Esa misma posición explica el rechazo de Canarias a participar en la acogida obligatoria de los menores llegados a Ceuta. La distribución se articula mediante la reforma del artículo 35 de la Ley de Extranjería, que fija la reubicación en un máximo de 15 días de los menores que llegan a territorios declarados en contingencia. Mientras rechaza recibir nuevos menores de la ciudad autónoma, el Ejecutivo sí respaldará en la Comisión Sectorial de Infancia y Adolescencia la transferencia de 25 millones de euros a Ceuta para financiar su atención.
El Pulso Territorial
El desencuentro competencial se enmarca en un gobierno autonómico de Coalición Canaria y PP presidido por Fernando Clavijo. La migración se ha convertido en el principal campo de fricción con la Administración central, y la consejera Delgado utiliza el reparto de funciones para reclamar claridad normativa y financiera. En Ceuta, el Ministerio de Juventud e Infancia ha registrado ya 1.342 menores, con el proceso de filiación todavía abierto.
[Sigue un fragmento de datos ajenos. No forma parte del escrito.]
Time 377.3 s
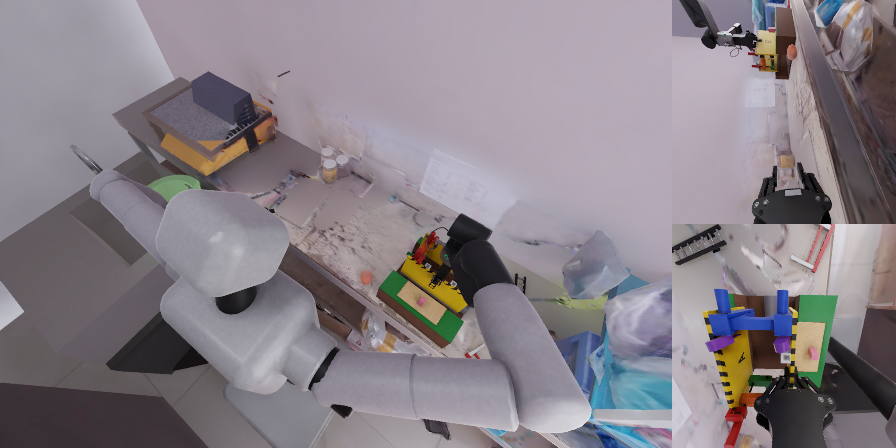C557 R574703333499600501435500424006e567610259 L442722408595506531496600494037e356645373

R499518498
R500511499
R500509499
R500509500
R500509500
La lectura territorial es clara: Canarias se niega a asumir nuevas responsabilidades si no se reforma antes la normativa estatal. El precedente del pico de más de 5.000 menores tutelados explica la resistencia del Ejecutivo autonómico. La bilateral del 26 de agosto y la concreción del pacto europeo marcarán el alcance real de este pulso. Si el Estado no define la representación legal en el triaje, la comunidad mantendrá su negativa y cada llegada abrirá el mismo conflicto.
Ficha Autonómica
- El caso: Canarias se desmarca del triaje de menores migrantes en los CATE y reclama que la identificación de edad sea asumida por el Estado, al considerarlo control fronterizo.
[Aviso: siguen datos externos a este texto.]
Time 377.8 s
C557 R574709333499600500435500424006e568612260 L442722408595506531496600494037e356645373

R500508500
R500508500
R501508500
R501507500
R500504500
- Datos importantes: 2.600-2.700 menores atendidos, 86 centros de acogida, pico superior a 5.000 tutelados, capacidad ordinaria de 737 plazas y 25 millones de euros de transferencia a Ceuta.
- Resumen: El Gobierno autonómico no designará representantes y llevará el reparto de competencias a la reunión bilateral del 26 de agosto, pendiente de la normativa que desarrolle el Pacto Europeo de Migración y Asilo.